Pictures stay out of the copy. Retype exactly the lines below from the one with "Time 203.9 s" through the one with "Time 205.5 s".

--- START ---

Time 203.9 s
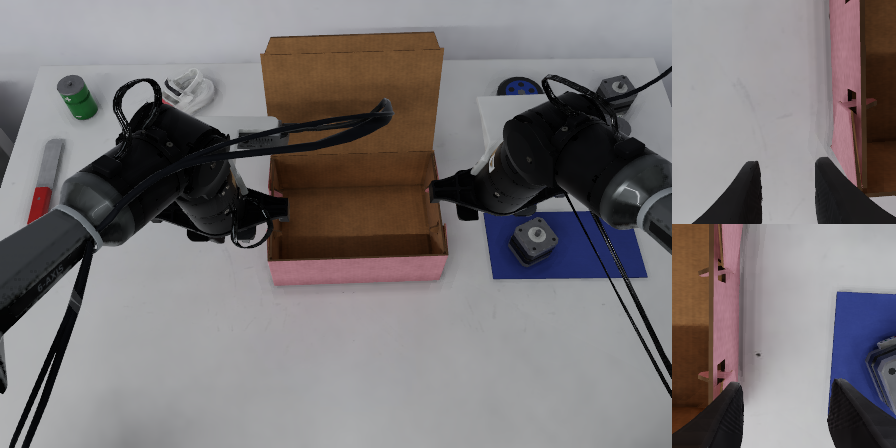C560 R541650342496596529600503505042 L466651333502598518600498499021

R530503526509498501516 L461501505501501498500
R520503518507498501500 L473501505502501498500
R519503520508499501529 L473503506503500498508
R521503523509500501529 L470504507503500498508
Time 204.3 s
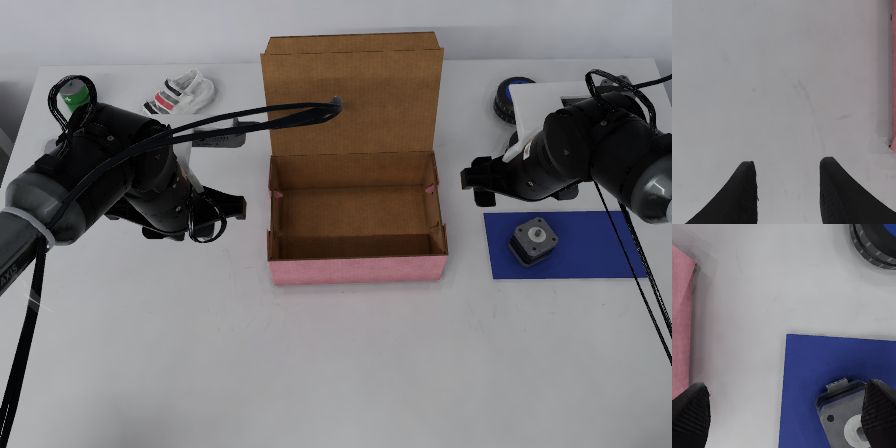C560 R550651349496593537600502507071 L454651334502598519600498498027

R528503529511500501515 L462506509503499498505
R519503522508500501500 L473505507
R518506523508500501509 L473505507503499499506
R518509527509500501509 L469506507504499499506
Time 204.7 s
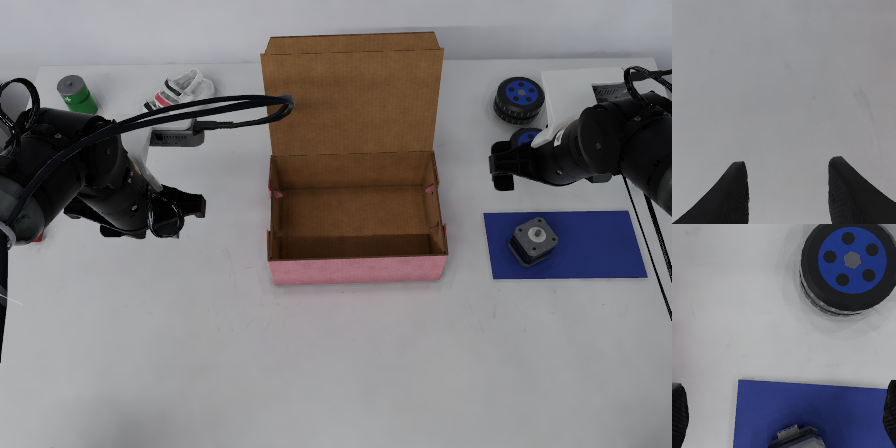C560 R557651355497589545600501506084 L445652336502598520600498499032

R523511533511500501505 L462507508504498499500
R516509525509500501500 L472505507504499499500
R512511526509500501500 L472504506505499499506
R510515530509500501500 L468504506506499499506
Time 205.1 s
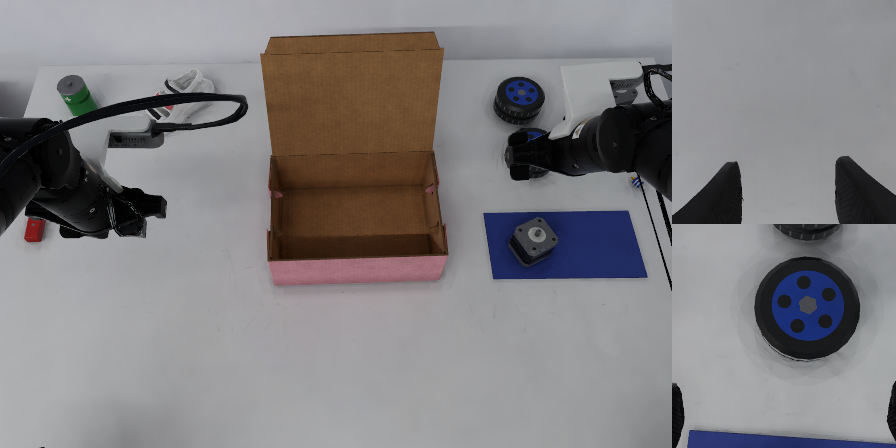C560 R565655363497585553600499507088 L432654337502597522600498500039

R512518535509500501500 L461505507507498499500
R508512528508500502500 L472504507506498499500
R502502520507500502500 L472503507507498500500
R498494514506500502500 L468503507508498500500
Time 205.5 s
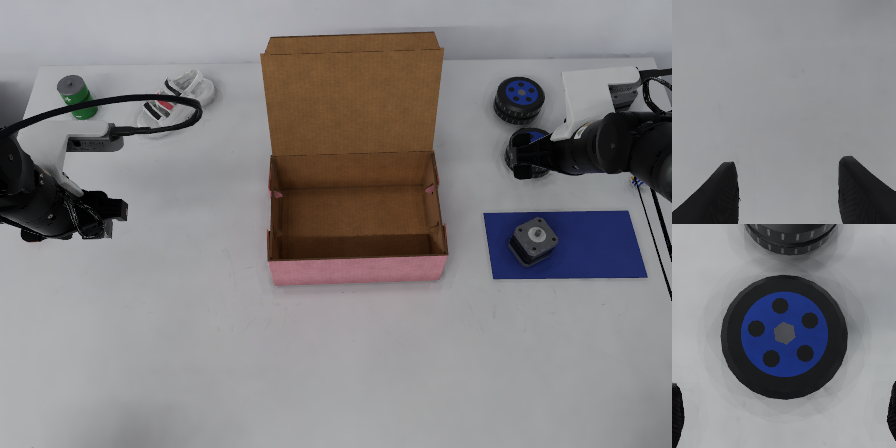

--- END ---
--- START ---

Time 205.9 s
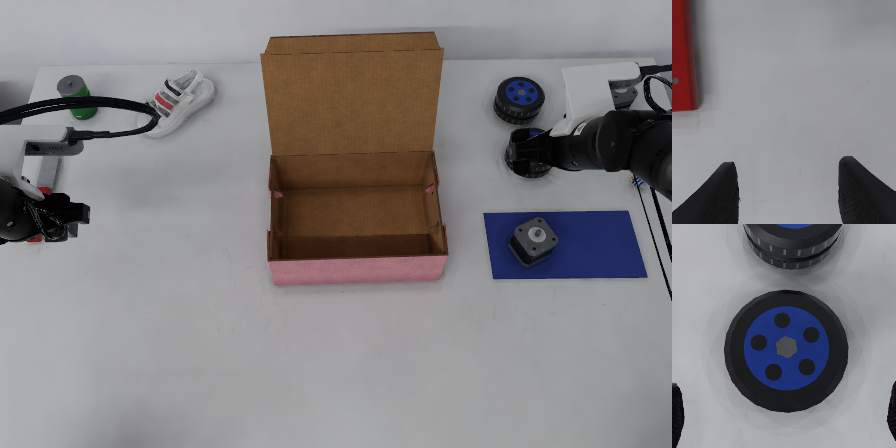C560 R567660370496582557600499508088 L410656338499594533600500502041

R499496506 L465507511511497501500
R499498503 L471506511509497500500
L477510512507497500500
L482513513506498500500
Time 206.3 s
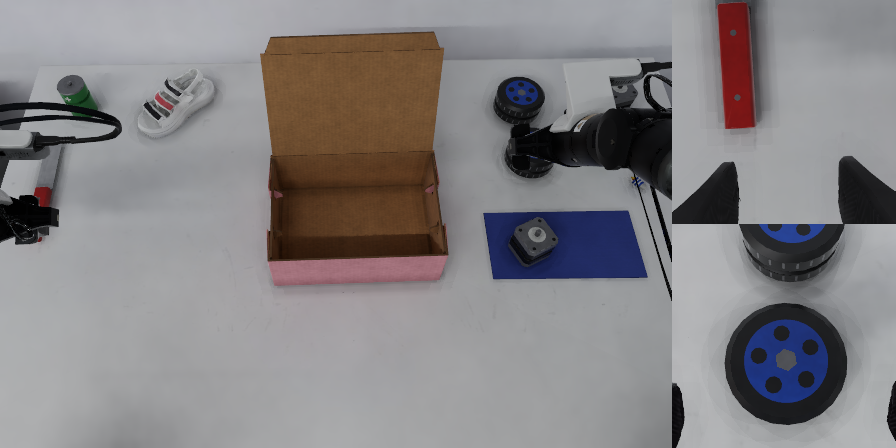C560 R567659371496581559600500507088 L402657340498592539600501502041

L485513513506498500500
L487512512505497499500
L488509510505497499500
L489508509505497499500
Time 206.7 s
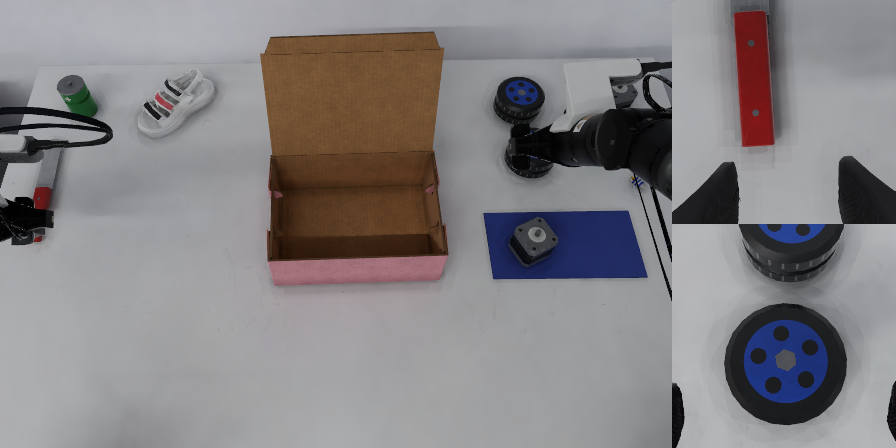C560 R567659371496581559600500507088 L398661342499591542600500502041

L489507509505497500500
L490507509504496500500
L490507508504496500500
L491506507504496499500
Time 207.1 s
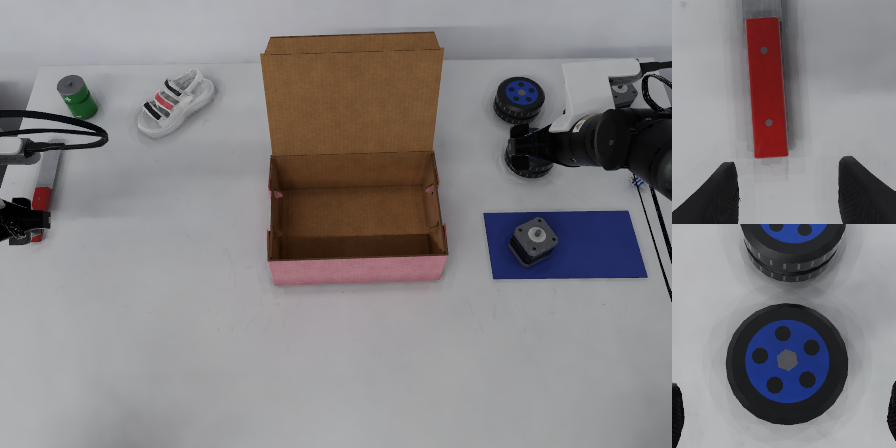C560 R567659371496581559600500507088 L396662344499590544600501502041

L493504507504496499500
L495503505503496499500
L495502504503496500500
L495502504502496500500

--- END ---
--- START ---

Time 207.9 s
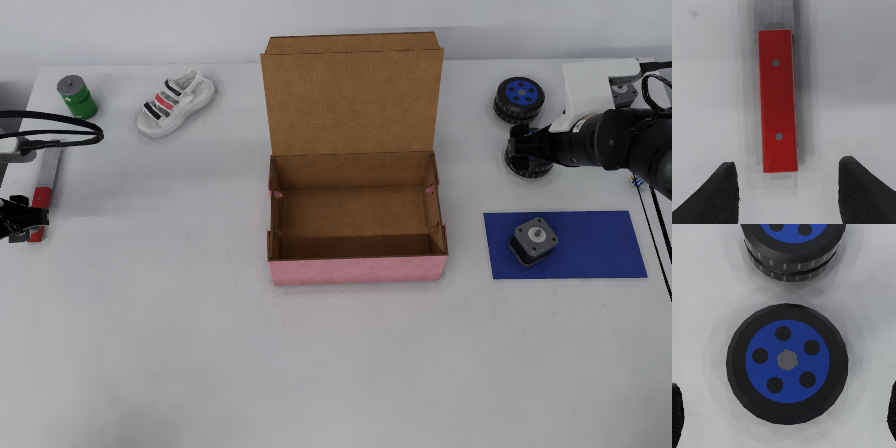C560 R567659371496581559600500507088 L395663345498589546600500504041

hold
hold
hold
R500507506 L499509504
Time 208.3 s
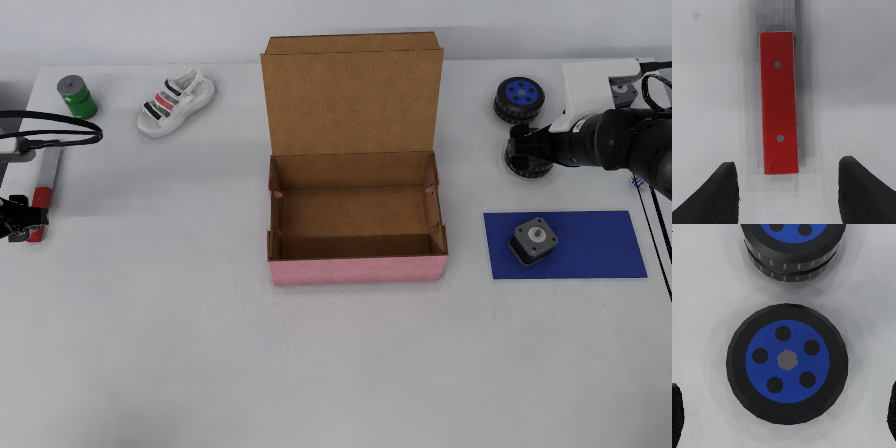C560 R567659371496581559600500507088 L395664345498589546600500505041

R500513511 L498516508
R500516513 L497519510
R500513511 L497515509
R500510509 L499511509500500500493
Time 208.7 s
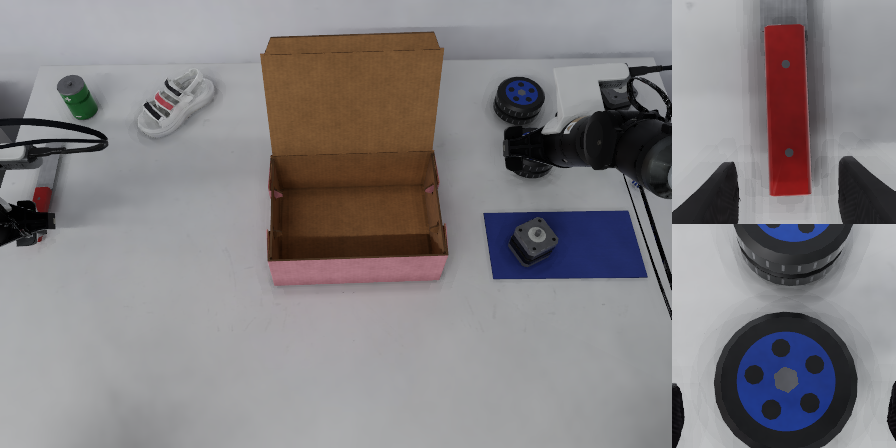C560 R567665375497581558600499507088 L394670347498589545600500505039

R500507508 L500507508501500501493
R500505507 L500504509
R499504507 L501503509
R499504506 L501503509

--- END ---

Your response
Time 203.9 s
C560 R541650342496596529600503505042 L466651333502598518600498499021

R530503526509498501516 L461501505501501498500
R520503518507498501500 L473501505502501498500
R519503520508499501529 L473503506503500498508
R521503523509500501529 L470504507503500498508
Time 204.3 s
C560 R550651349496593537600502507071 L454651334502598519600498498027

R528503529511500501515 L462506509503499498505
R519503522508500501500 L473505507
R518506523508500501509 L473505507503499499506
R518509527509500501509 L469506507504499499506
Time 204.7 s
C560 R557651355497589545600501506084 L445652336502598520600498499032

R523511533511500501505 L462507508504498499500
R516509525509500501500 L472505507504499499500
R512511526509500501500 L472504506505499499506
R510515530509500501500 L468504506506499499506
Time 205.1 s
C560 R565655363497585553600499507088 L432654337502597522600498500039

R512518535509500501500 L461505507507498499500
R508512528508500502500 L472504507506498499500
R502502520507500502500 L472503507507498500500
R498494514506500502500 L468503507508498500500
Time 205.5 s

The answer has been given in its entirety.